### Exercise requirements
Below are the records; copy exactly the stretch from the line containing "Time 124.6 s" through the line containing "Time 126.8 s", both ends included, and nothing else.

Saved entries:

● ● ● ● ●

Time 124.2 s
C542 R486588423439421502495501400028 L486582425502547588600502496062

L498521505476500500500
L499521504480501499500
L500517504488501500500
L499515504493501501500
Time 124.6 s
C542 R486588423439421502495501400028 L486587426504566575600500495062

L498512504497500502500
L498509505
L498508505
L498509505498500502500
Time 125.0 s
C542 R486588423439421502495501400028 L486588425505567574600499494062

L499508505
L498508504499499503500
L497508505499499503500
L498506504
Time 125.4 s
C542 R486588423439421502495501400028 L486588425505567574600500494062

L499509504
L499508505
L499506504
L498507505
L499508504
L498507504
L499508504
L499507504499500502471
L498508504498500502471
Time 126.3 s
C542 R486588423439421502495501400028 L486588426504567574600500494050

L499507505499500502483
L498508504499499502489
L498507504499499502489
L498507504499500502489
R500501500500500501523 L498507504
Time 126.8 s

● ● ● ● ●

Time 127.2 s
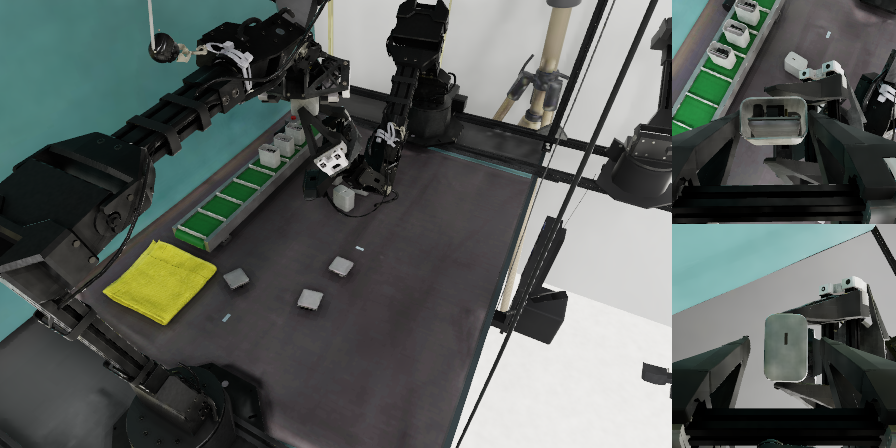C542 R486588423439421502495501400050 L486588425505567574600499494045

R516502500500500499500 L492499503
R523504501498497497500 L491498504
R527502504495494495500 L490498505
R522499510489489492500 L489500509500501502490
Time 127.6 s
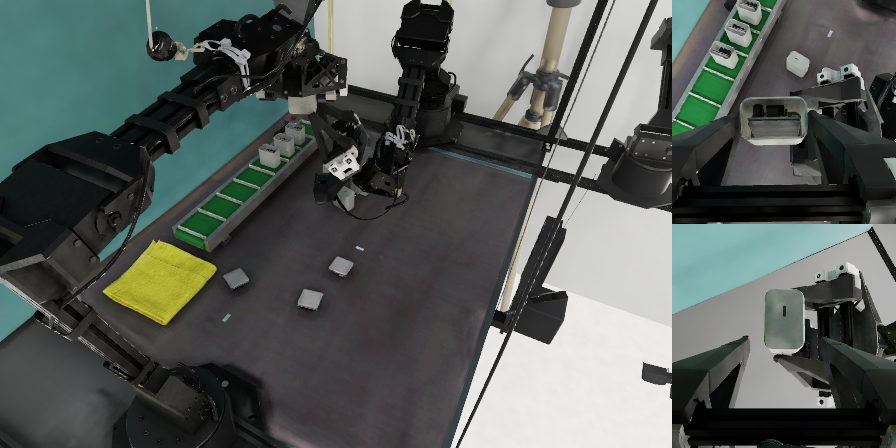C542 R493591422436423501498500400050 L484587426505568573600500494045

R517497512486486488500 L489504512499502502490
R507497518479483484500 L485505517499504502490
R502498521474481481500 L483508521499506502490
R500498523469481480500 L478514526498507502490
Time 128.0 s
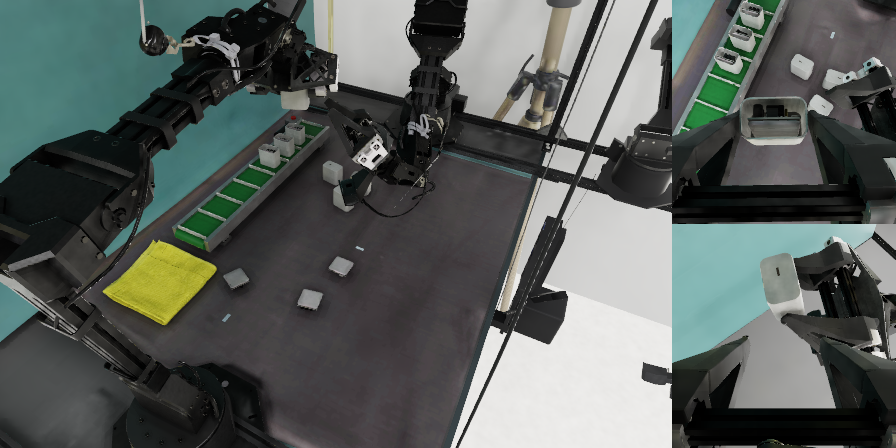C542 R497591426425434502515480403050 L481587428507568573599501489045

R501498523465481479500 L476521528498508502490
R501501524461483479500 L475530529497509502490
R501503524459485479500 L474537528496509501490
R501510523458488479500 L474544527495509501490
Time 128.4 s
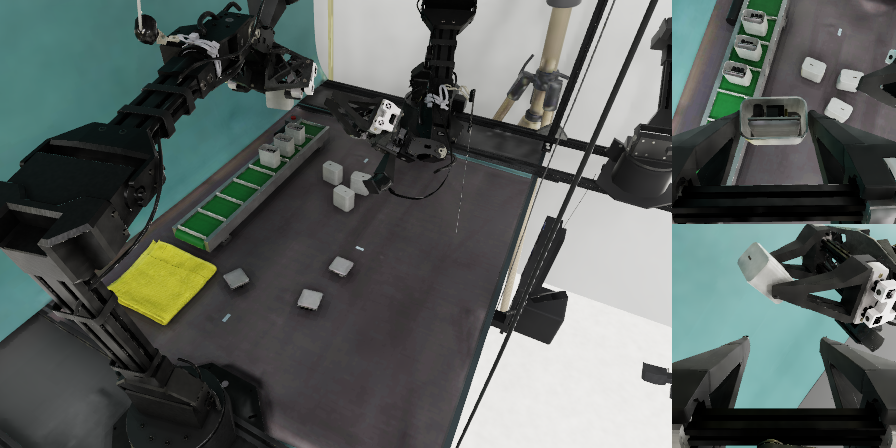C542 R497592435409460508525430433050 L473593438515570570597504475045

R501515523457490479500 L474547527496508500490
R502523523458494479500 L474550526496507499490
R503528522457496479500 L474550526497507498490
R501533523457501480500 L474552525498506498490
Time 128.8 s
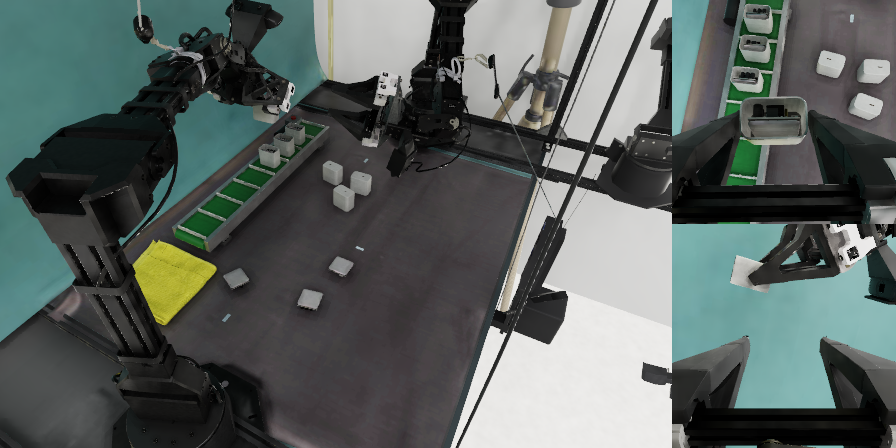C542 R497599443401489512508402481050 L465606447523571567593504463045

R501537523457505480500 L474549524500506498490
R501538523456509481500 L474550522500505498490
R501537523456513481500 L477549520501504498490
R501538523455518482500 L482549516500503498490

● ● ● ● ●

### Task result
Time 124.6 s
C542 R486588423439421502495501400028 L486587426504566575600500495062

L498512504497500502500
L498509505
L498508505
L498509505498500502500
Time 125.0 s
C542 R486588423439421502495501400028 L486588425505567574600499494062

L499508505
L498508504499499503500
L497508505499499503500
L498506504
Time 125.4 s
C542 R486588423439421502495501400028 L486588425505567574600500494062

L499509504
L499508505
L499506504
L498507505
L499508504
L498507504
L499508504
L499507504499500502471
L498508504498500502471
Time 126.3 s
C542 R486588423439421502495501400028 L486588426504567574600500494050

L499507505499500502483
L498508504499499502489
L498507504499499502489
L498507504499500502489
R500501500500500501523 L498507504
Time 126.8 s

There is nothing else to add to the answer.